Owner selling for 125k, investment property, owner does not live there.

Owner gives deed to buyer. New buyer gives owner note which for difference between 125k and existing mortgage. New buyer refi property(assume new buyer can only get 75% of property value as max refi or maybe not you tell me). This refi at 75% happens to cover old existing mortgage balance and 2nd note given to old owner. This appears to avoid new buyer problem of no cash for down payment. Can this work say like a double closing or does this need to be seasoned?

Experts please chime in here.

Thanks.

Re: Creative Financing Or Fraud? - Posted by Les Gee

Posted by Les Gee on May 22, 2001 at 01:03:31:

Neither! Actually don’t think it will work. When the buyer refis at 75% the A lenders will only loan based on the lower of appraised or sales price for the first yr. BTW most A lenders will go to 90%, of course you have to pay pmi or some add on’s.

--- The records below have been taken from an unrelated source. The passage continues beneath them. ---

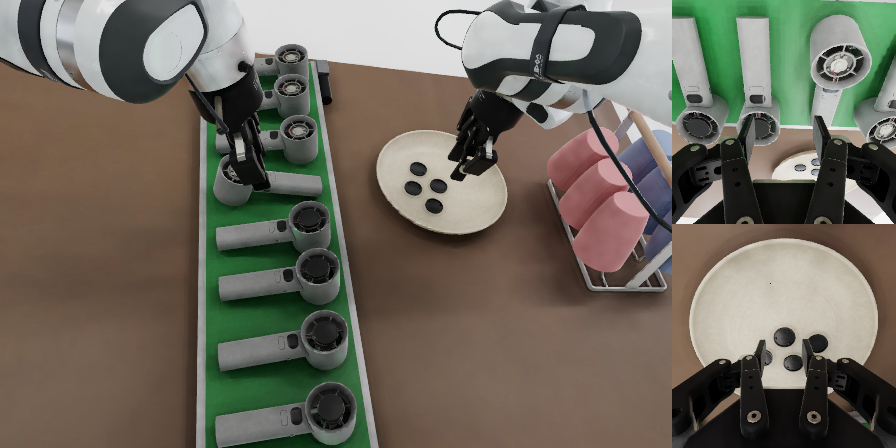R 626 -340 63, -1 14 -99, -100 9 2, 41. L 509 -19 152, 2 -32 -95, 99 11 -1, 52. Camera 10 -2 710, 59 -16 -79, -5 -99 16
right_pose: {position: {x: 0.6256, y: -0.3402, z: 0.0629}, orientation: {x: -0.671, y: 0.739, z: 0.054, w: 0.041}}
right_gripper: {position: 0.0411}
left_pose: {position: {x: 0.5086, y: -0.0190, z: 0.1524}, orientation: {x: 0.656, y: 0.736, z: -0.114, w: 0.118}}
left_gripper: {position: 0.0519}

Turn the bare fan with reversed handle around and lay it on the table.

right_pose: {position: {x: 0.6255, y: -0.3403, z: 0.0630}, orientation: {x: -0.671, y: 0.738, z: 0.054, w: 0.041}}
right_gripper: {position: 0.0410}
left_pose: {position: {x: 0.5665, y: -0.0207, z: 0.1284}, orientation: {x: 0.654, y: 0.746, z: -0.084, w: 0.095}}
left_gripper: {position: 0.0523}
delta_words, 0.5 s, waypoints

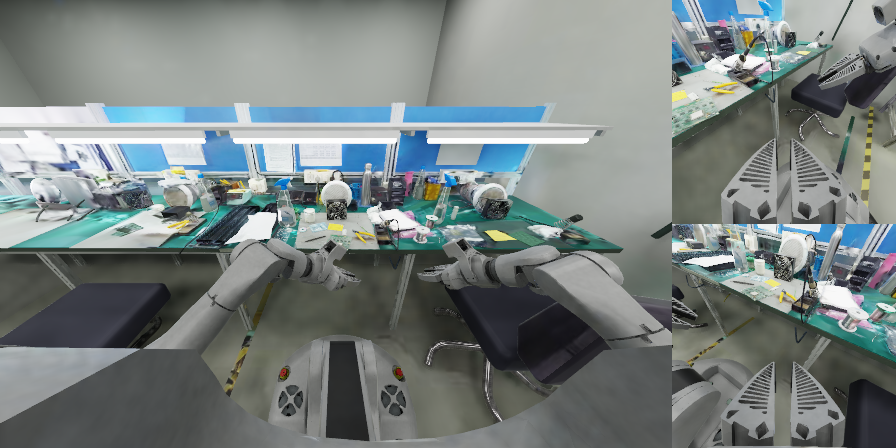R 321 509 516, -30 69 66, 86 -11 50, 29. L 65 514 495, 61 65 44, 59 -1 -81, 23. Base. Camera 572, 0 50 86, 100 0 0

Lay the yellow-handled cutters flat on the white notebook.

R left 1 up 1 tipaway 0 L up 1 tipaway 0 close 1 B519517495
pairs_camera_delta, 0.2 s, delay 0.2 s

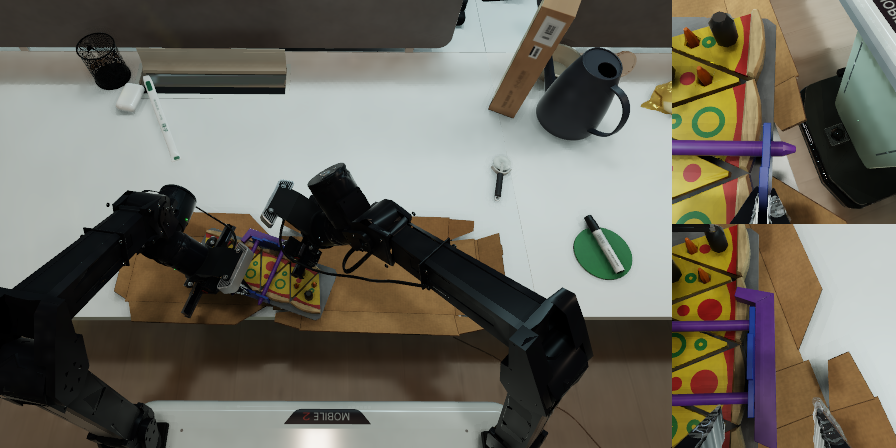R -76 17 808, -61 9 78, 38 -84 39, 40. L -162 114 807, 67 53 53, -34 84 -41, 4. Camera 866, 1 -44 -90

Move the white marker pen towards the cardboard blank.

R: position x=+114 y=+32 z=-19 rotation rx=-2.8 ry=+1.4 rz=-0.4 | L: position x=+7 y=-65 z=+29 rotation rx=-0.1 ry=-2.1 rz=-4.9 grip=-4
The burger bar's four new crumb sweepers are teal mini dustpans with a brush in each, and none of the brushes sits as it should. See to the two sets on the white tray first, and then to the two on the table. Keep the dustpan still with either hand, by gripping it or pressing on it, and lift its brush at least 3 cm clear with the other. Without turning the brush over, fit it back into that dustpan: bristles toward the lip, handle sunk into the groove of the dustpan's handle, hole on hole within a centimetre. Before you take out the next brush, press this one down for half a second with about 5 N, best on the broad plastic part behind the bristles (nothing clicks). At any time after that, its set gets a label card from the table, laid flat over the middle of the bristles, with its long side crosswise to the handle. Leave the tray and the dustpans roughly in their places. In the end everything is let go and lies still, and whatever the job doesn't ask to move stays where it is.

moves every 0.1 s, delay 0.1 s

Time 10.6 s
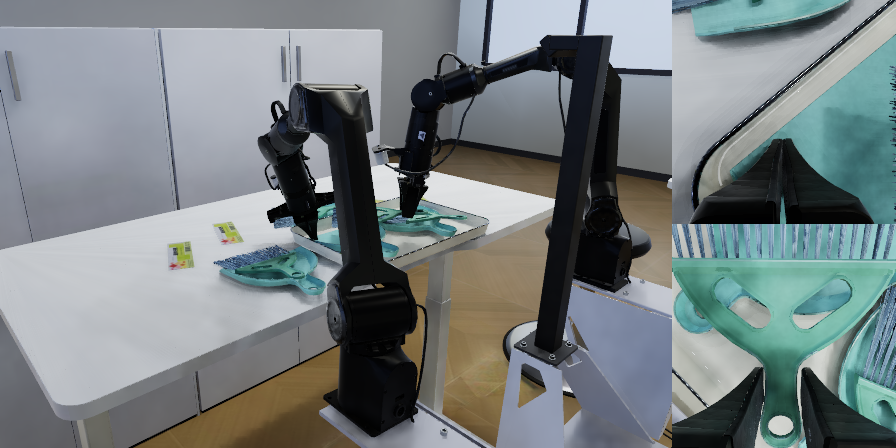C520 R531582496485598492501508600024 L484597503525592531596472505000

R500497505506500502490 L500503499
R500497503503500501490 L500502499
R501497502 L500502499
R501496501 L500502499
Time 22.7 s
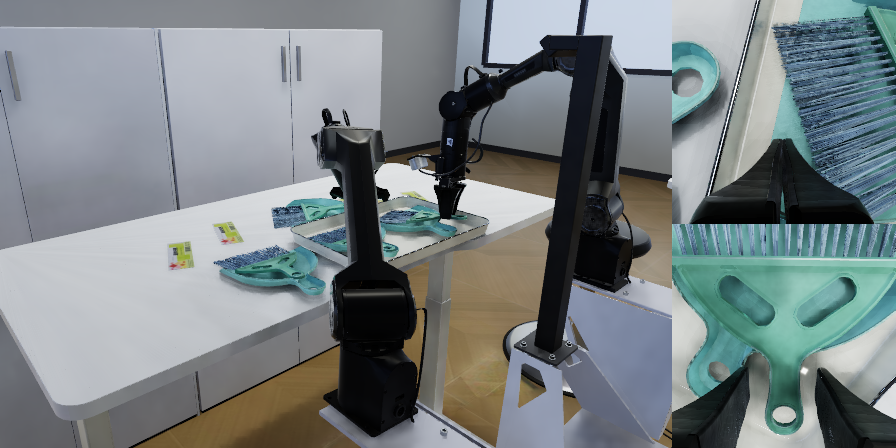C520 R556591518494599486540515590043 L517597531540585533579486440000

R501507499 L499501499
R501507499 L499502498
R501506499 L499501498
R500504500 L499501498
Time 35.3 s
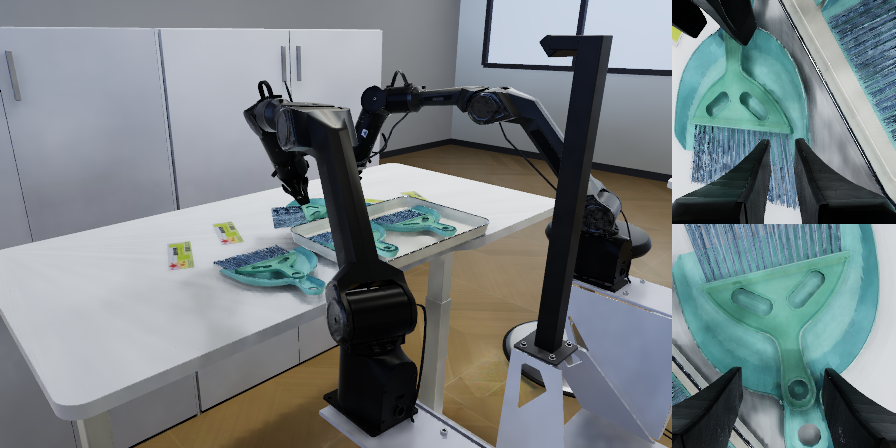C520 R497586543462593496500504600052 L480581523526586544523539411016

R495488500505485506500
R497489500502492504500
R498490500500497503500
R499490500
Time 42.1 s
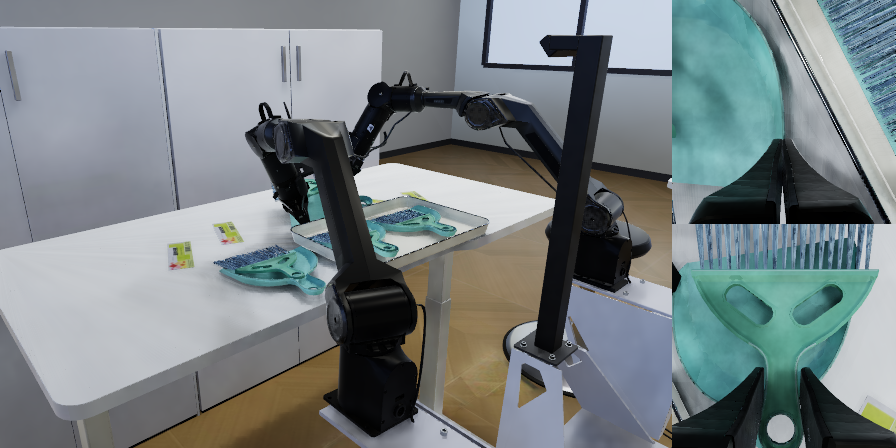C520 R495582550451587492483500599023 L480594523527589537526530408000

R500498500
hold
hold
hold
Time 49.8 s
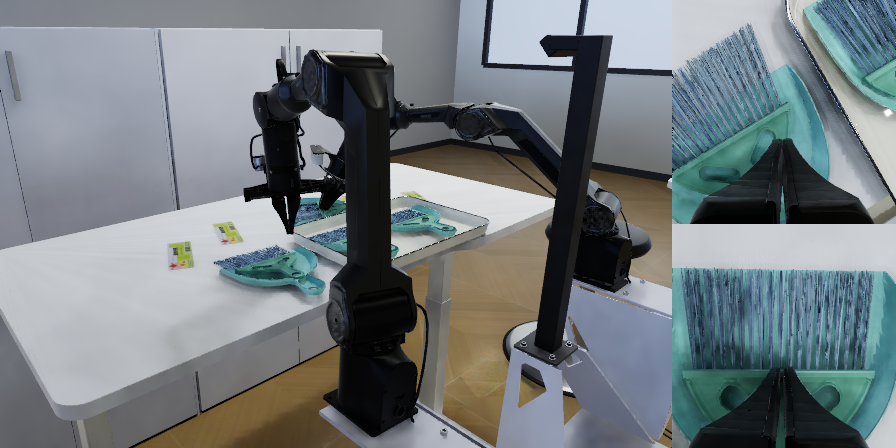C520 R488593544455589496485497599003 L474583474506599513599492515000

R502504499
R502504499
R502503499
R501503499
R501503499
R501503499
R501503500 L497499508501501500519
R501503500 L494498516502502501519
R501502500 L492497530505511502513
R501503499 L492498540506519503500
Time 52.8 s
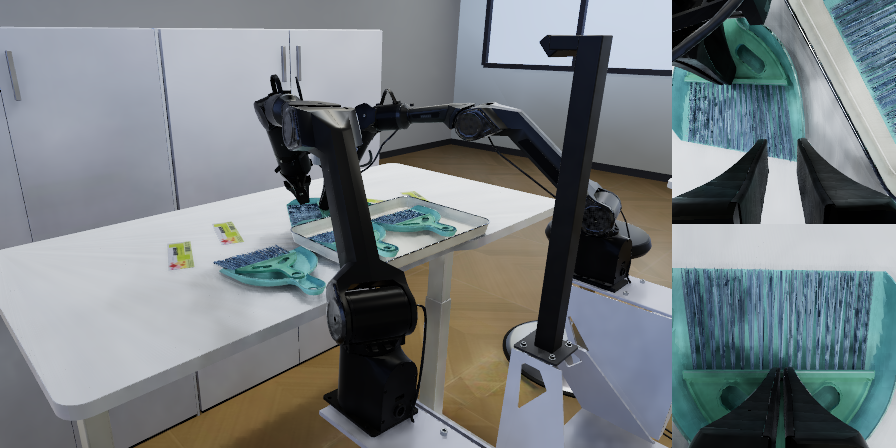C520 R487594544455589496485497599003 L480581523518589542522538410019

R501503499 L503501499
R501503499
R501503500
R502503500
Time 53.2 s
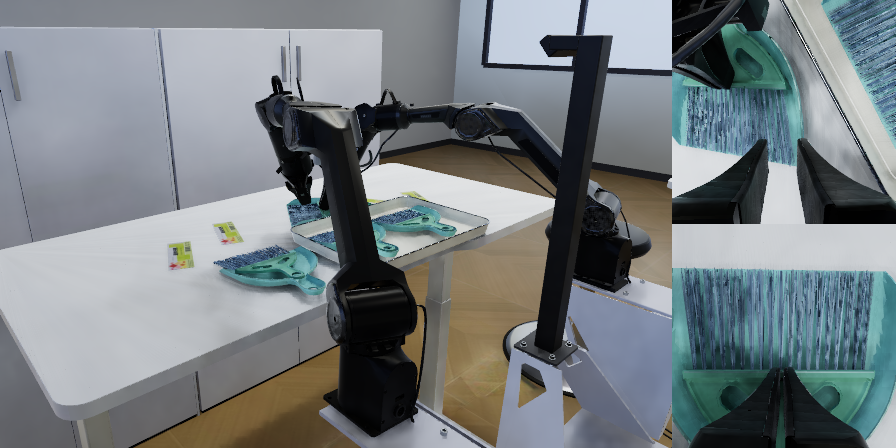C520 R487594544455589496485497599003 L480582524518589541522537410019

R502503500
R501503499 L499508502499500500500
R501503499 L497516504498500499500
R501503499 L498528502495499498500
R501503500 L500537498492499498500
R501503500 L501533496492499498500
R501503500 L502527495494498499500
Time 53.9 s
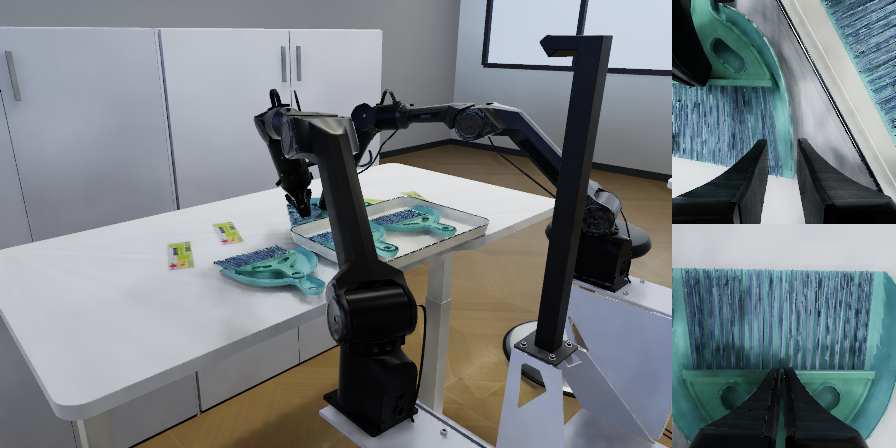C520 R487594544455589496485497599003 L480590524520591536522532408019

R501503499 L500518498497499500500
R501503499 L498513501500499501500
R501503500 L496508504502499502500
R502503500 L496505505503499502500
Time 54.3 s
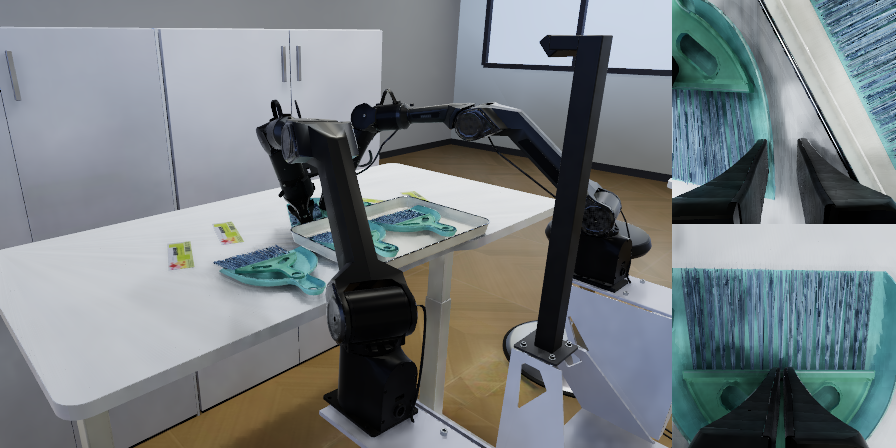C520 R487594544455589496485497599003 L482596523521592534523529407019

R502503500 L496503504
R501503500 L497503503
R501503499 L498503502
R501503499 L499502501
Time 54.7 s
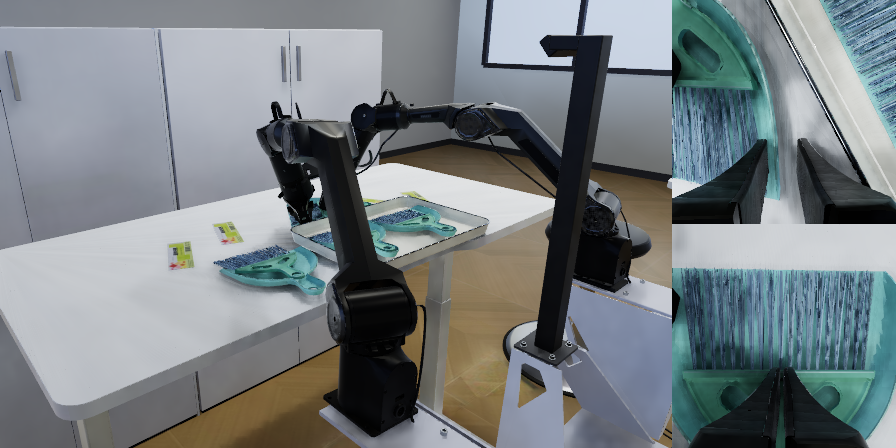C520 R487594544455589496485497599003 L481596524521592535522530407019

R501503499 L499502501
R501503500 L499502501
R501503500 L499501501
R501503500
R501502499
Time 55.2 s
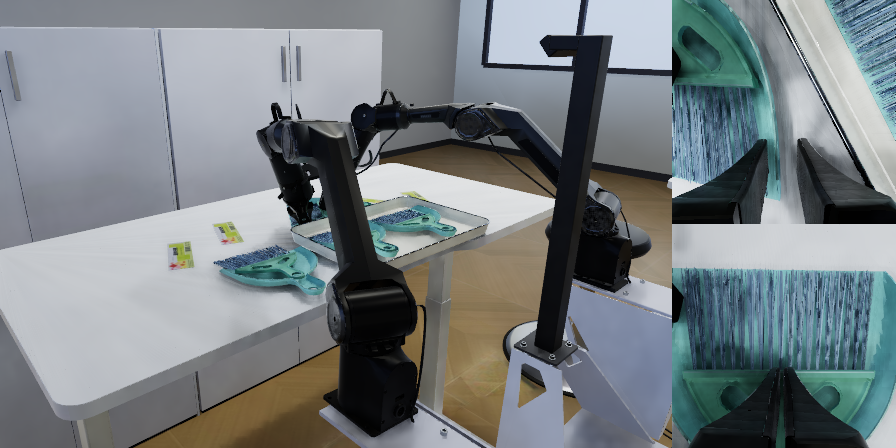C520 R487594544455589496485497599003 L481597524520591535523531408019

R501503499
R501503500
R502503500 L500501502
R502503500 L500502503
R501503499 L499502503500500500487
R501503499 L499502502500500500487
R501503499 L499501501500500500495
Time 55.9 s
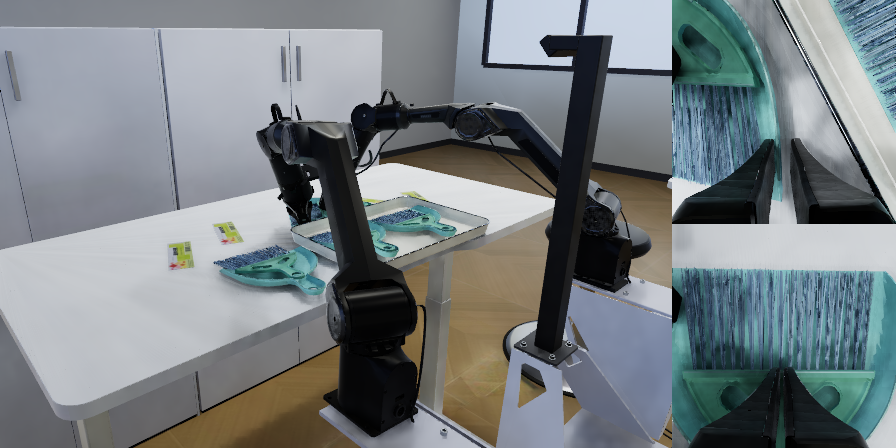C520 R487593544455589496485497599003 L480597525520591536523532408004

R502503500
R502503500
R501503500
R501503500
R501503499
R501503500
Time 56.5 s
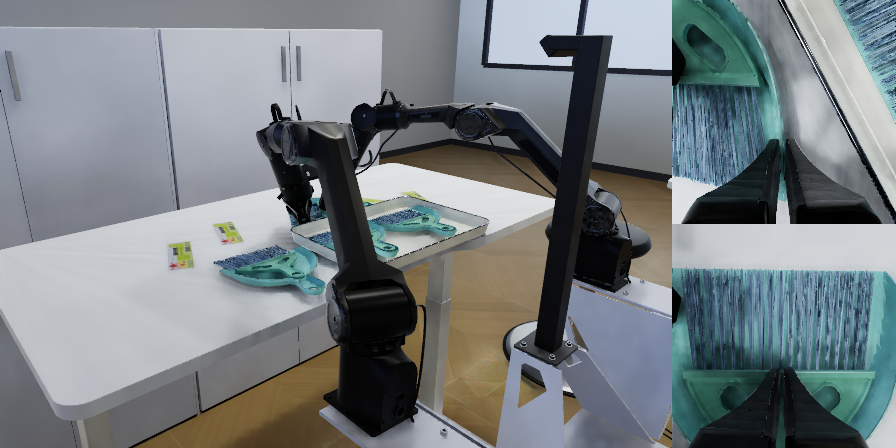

Double closing? Why pay two transfer taxes and escrows. Again, as it is written you will have to come up with cash. This is not creative at all. You are missing something.

Re: Creative Financing Or Fraud? - Posted by Garth

Posted by Garth on May 22, 2001 at 08:32:49:

Thanks Jim and Les for your comments.
The owner wants to sell property quickly. He accepted price which I believe is 25% under market value. It is multifamily and already rented owner not living there.
I don’t have down payment or closing cost. I thought he transfers deed to me if takes back a note for his asking price which is 25% below market, I could then refi, I believe since I will not live there I can only get 75% of market value max. I would still need to qualify but that’s all I would not need any down payment money but there might be closing costs. I hoped all in one closing I could get the deed from the owner then immediately refi and pay off the note I had with the original owner. My expenses are only closing costs. I would not need any seasoning. I don’t think there would even be any pmi. Is this correct? will this only work with conventional and or fha?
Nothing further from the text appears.